Governor of Ondo State
- In office 29 May 1999 – 29 May 2003
- Deputy: Afolabi Iyantan
- Preceded by: Moses Fasanya
- Succeeded by: Olusegun Agagu

Ondo State Commissioner for Works and Transport
- In office 1979–1983
- Governor: Michael Adekunle Ajasin

Personal details
- Born: 14 February 1931 Akungba Akoko, Southern Region, British Nigeria (now in Ondo State, Nigeria)
- Died: 29 March 2007 (aged 76)
- Occupation: Politician

= Adebayo Adefarati =

Nigerian politician (1931–2007)

Adebayo Adefarati (14 February 1931 - 29 March 2007) was a Nigerian politician who served as governor of Ondo State from 1999 to 2003.

==Life and career==
Adefarati was appointed commissioner twice under the Afenifere leader Chief Michael Adekunle Ajasin. He was the State Commissioner for Works and Transport (between 1979 and 1983). Adefarati was also a prominent member of the National Democratic Coalition (NADECO), a leading organization in the fight against the military during the rule of Sani Abacha.
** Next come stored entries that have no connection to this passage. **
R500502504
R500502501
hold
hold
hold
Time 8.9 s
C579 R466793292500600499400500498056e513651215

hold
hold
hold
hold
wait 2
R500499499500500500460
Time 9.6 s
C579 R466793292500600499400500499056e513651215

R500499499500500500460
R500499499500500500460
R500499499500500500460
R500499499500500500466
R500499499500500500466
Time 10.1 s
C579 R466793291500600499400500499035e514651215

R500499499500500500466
Political intrigues during his term as governor culminated in the alienation of many of his erstwhile comrades, figures like Olusegun Mimiko, Chief Rufus Giwa, Akerele Adu, Olu Agunloye, Chief Yele Omogunwa, Chief Niyi Omodara, Olatunji Ariyo and Chief Bamidele Awosika.

This state of affairs worked against him when he bid for a second term as governor and enhanced the likelihood of victory for Olusegun Agagu at the polls in April, 2003. Claims made against Adefarati included disillusionment with his administration and a lack of transparency in the selection process adopted by the Alliance for Democracy in the selection of its gubernatorial candidates at that election.
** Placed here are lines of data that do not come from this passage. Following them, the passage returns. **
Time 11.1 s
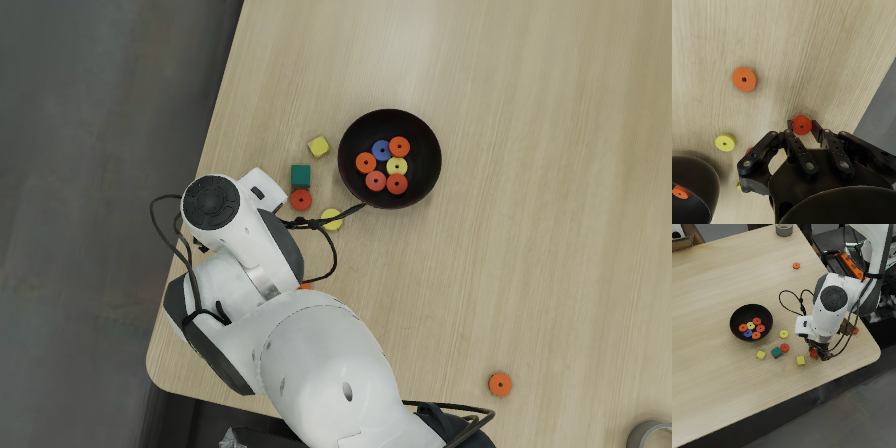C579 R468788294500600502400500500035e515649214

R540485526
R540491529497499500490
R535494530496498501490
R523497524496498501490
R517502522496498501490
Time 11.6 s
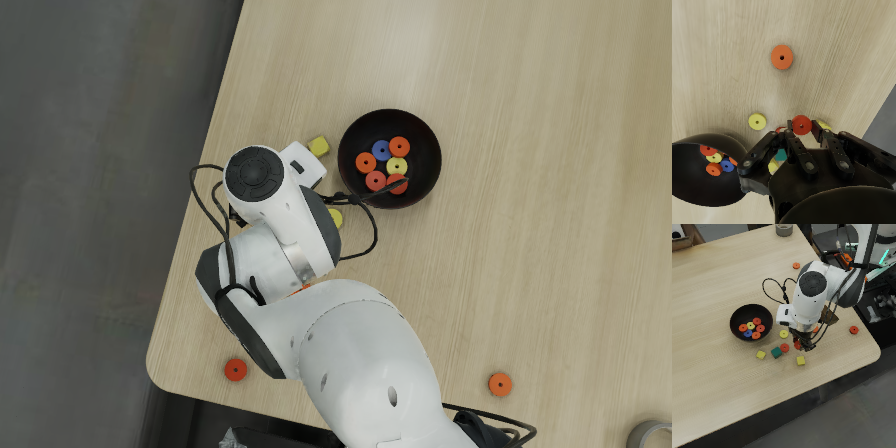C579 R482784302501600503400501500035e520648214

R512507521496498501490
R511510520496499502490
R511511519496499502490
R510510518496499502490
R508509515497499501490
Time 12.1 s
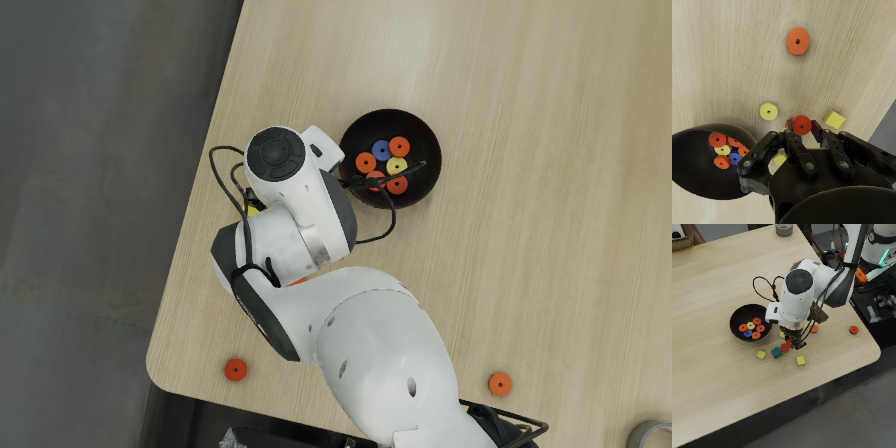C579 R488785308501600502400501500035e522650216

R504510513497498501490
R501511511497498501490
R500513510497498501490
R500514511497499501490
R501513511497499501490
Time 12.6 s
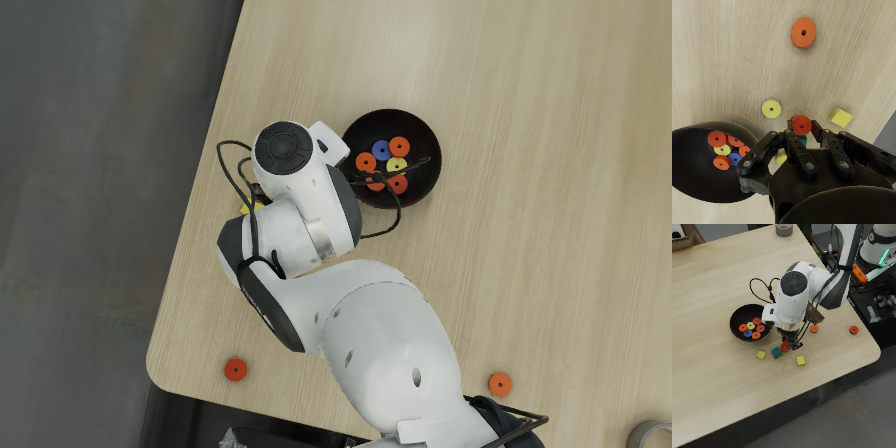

Adefarati's relationship with Chief Ruben Fasoranti and Chief Olu Falae was only being repaired during the election, which limited the impact of the duo in his favour during the Nigerian general elections of 2003. Many of his detractors were to regret their actions later when Olusegun Agagu was himself removed from office by a coalition that included many of the previous players and was replaced by Olusegun Mimiko, thus vindicating Adefarati.
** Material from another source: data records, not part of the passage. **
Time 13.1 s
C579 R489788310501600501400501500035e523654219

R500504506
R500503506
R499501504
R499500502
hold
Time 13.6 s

During the 1999 Ondo State gubernatorial election, Adefarati was elected governor from 1999 to 2003. He was later a presidential candidate for the Alliance for Democracy party in the April 2007 presidential election, but died in Owo, Ondo State, at the age of 76 of an undisclosed ailment a few weeks prior to the election. He had not been considered a major candidate, but his death raised the possibility that the election would be delayed. A spokesman for the Independent National Electoral Commission said that this would not happen, and that the party could name a replacement candidate.

==Personal life==
Adefarati was a native of Akungba Akoko and was married to Adetutu Adefarati. As an Oloye of the Yoruba people, he held the traditional titles of the Otunba Elekole of Ikole and the Bobajiro of Osu-Ilesa.